I have a sore back, twisted knee and a smile wide enough to hurt my cheeks and I blame it all on the Reverend. What a bloody album!

The album starts safely enough with ‘’Days Of Depression’, Amos singing over a dark picked guitar with handclaps and the beautiful voices of the Blind Boys of Alabama gradually turning the gospel up and then BAM! He rocks into ‘Brand New Man’, all horns and pounding beat and I’m dancing around the room just like my chiropractor told me not to. Screaming guitar solo and, oh .. those horns.

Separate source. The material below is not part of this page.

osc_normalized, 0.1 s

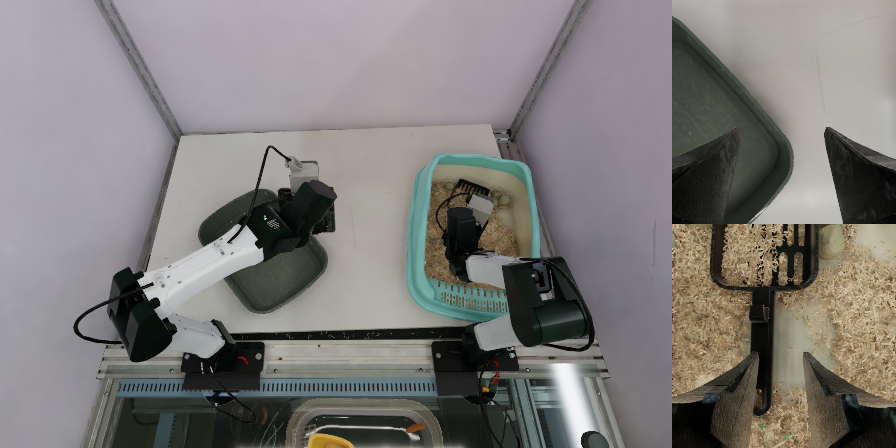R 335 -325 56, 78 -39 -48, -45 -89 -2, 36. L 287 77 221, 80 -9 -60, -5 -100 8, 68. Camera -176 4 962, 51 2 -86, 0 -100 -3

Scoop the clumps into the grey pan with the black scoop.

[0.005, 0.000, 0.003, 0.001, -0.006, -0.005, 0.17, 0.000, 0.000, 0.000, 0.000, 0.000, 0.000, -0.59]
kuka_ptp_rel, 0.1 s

Then he continues with the heavy, heavy boogie beat on the appropriately titled ‘Boogie’ before swinging into a seriously groovy ‘Brothers Keeper’ – heavy soul with a great Muscle Shoals groove.
Then there is the joy of ‘You’re Gonna Miss Me (When I Get Home)’ – a brilliant Blues with a humungous sense of funk about it and some great harmonica.

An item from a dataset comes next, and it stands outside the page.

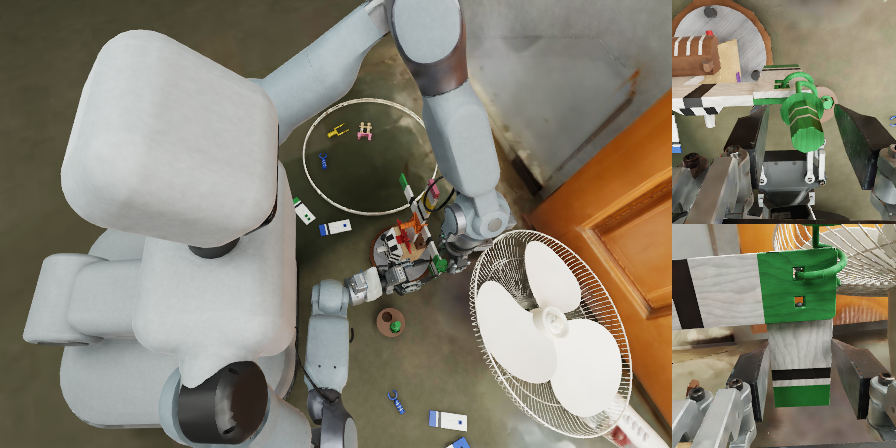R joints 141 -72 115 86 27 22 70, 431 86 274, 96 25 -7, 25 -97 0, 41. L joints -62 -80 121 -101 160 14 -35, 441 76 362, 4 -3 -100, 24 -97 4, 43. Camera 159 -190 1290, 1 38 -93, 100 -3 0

If you get the impression that this is a special album – well it is!

Amos has had a hard life – growing up with whores, pimps and drug dealers as well as a seriously mentally ill mother. He grew up musically playing sax and singing with a succession of bands before getting caught up in the LA riots after the ‘Rodney King verdicts’ and going off in very different directions to the Blues and R&B he had been playing.
All of that hardship comes over now in his music but in a positive way. Music of power and passion and completely immersed in the music of his origins.

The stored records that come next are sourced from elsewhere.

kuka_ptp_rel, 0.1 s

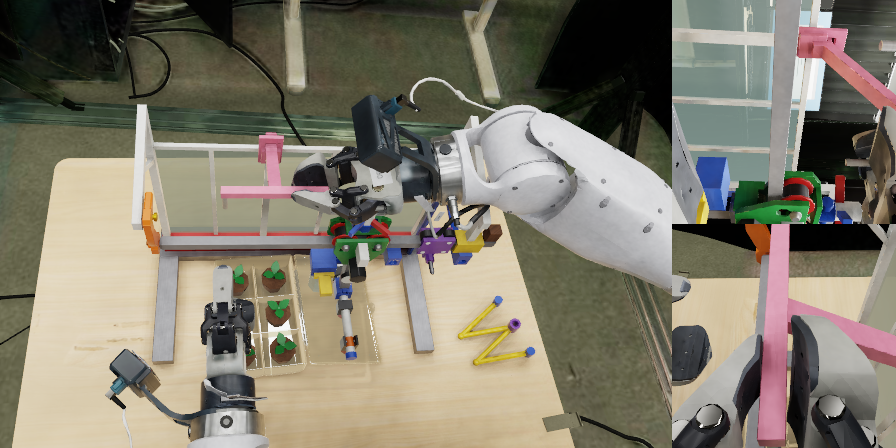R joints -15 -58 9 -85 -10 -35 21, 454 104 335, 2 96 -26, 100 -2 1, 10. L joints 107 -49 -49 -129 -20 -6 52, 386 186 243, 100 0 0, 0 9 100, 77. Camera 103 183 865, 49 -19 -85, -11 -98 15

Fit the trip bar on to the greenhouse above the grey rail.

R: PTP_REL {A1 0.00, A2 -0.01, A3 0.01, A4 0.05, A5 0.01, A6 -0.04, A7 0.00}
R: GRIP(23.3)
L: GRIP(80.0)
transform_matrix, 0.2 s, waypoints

Listen to a number like ‘Joliet Bound’ – a shuffle Blues about the injustices of the court system but still with a sense of self-pride that lifts the song well away from the darkness of the theme.
Or ‘Outlaw’ – funky and hard edged and with a chest out and proud vocal. And more of those sumptuous horns against a stunning guitar line.

His version of Jimmy Reed’s ‘Bright Lights, Big City’ is a wonderful, sleazy Blues with great vocal from producer Mindi Aboir.

I seriously adore this album, it is a certainty to be one of my picks of the year and definitely one of the highlights of the last few months.